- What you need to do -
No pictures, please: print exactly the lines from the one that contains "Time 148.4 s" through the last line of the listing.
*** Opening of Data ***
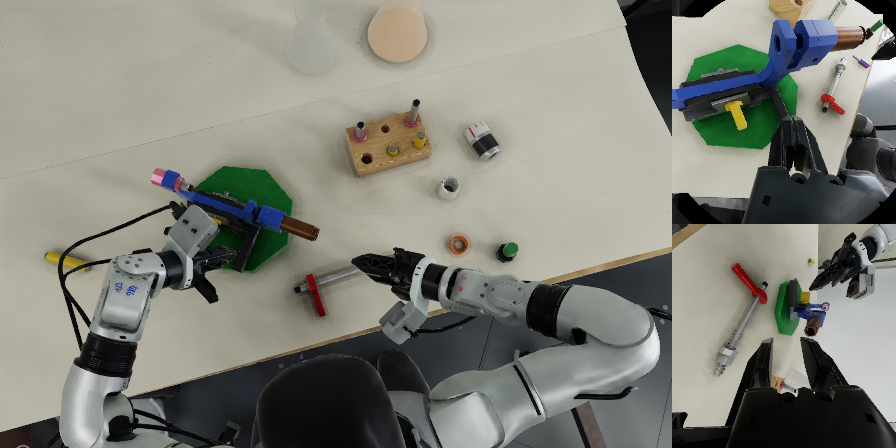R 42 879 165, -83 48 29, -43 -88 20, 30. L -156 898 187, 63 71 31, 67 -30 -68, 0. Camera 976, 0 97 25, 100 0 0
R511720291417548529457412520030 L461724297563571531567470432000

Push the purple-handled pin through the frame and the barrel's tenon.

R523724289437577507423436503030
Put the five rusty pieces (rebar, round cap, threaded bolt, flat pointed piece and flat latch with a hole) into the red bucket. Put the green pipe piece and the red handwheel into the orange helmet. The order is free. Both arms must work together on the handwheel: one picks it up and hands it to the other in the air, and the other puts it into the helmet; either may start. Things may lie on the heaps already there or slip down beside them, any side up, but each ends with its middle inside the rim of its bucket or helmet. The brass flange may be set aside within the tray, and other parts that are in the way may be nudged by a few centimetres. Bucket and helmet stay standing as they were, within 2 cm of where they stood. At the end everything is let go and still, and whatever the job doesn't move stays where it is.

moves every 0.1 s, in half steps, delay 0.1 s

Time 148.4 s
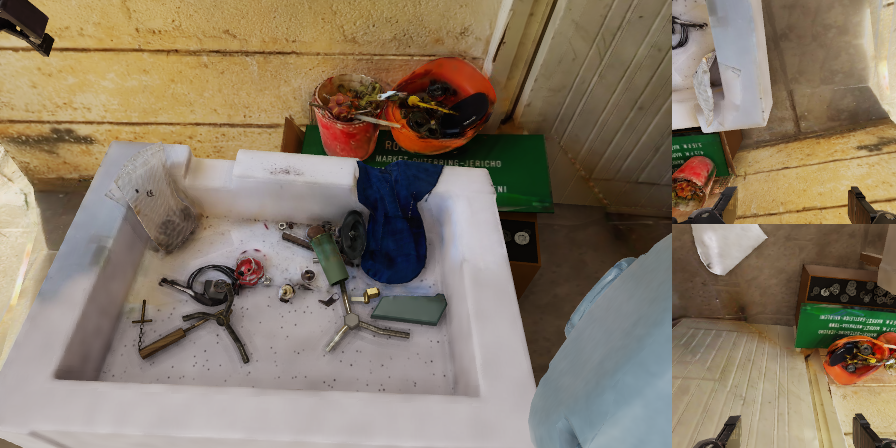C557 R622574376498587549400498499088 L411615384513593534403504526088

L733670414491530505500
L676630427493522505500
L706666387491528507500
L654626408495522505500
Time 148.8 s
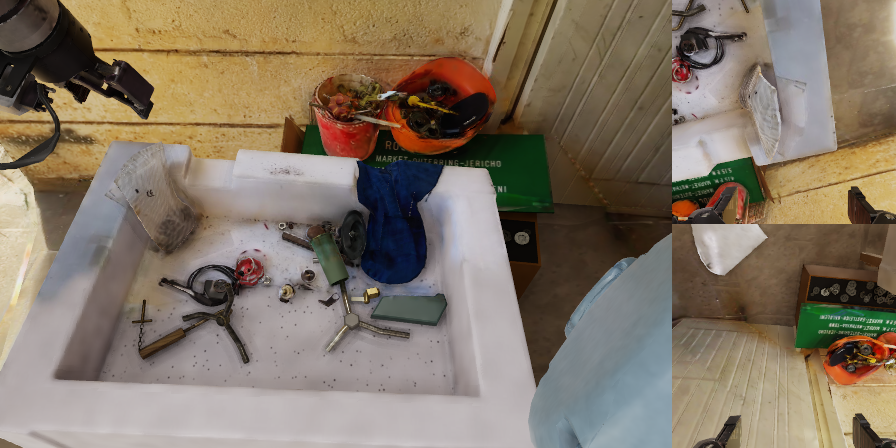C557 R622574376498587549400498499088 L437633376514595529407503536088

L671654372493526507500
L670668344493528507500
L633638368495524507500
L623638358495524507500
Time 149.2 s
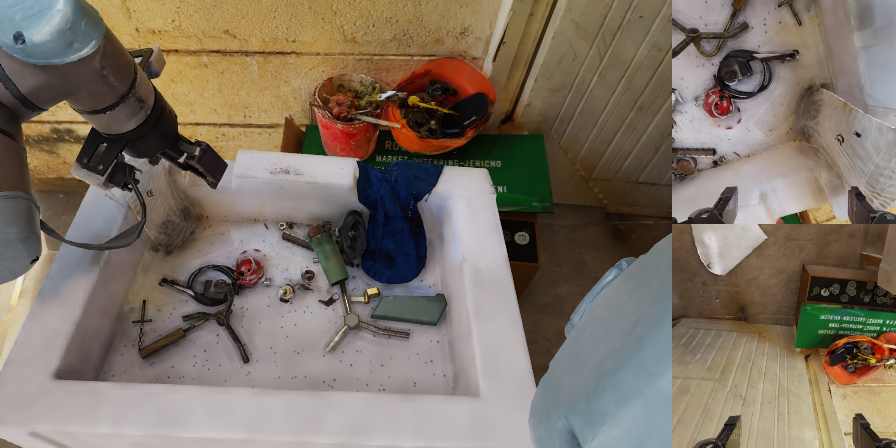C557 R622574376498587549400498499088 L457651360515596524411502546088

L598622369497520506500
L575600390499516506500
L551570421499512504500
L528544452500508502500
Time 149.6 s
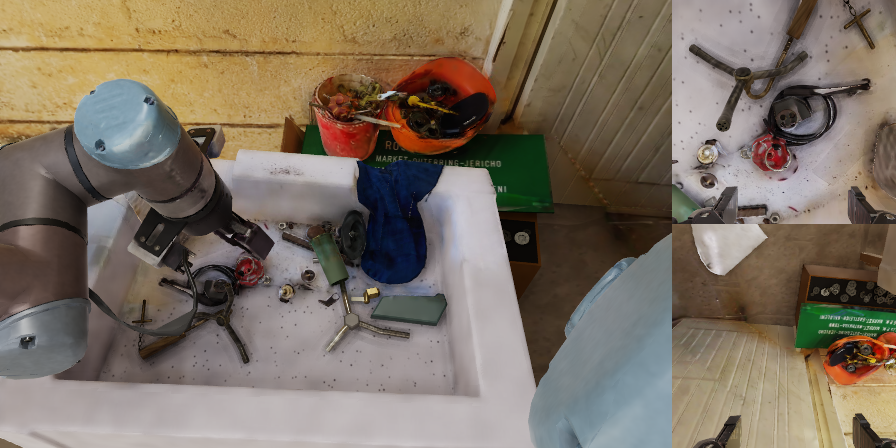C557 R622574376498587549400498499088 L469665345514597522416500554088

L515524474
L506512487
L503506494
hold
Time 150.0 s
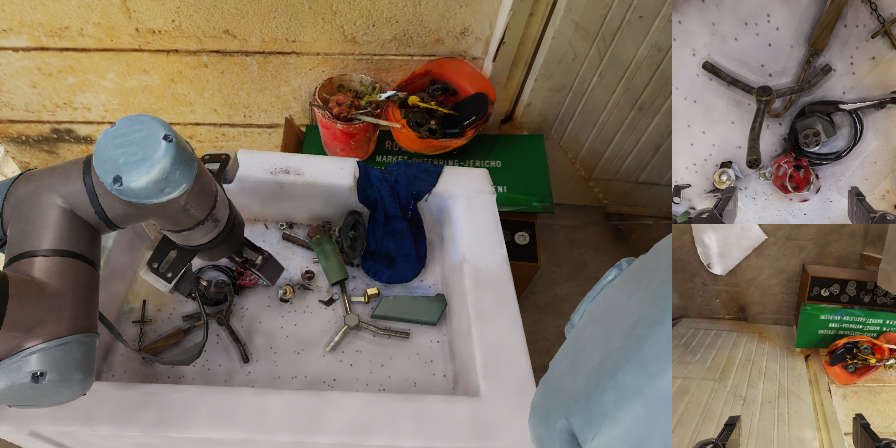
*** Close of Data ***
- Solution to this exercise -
Time 148.4 s
C557 R622574376498587549400498499088 L411615384513593534403504526088

L733670414491530505500
L676630427493522505500
L706666387491528507500
L654626408495522505500
Time 148.8 s
C557 R622574376498587549400498499088 L437633376514595529407503536088

L671654372493526507500
L670668344493528507500
L633638368495524507500
L623638358495524507500
Time 149.2 s
C557 R622574376498587549400498499088 L457651360515596524411502546088

L598622369497520506500
L575600390499516506500
L551570421499512504500
L528544452500508502500
Time 149.6 s
C557 R622574376498587549400498499088 L469665345514597522416500554088

L515524474
L506512487
L503506494
hold
Time 150.0 s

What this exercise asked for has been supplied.